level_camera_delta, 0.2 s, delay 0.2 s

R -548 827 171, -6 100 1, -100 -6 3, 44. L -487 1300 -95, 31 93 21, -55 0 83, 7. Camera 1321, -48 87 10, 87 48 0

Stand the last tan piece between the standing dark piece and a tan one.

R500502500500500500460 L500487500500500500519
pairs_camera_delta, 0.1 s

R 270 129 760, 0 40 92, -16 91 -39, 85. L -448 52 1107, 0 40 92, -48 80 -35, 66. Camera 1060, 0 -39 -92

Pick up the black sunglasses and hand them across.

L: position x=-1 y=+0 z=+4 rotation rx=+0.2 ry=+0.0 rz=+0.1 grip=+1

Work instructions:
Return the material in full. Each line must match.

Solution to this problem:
level_camera_delta, 0.2 s, delay 0.2 s

R -548 827 171, -6 100 1, -100 -6 3, 44. L -487 1300 -95, 31 93 21, -55 0 83, 7. Camera 1321, -48 87 10, 87 48 0

Stand the last tan piece between the standing dark piece and a tan one.

R500502500500500500460 L500487500500500500519
pairs_camera_delta, 0.1 s

R 270 129 760, 0 40 92, -16 91 -39, 85. L -448 52 1107, 0 40 92, -48 80 -35, 66. Camera 1060, 0 -39 -92

Pick up the black sunglasses and hand them across.

L: position x=-1 y=+0 z=+4 rotation rx=+0.2 ry=+0.0 rz=+0.1 grip=+1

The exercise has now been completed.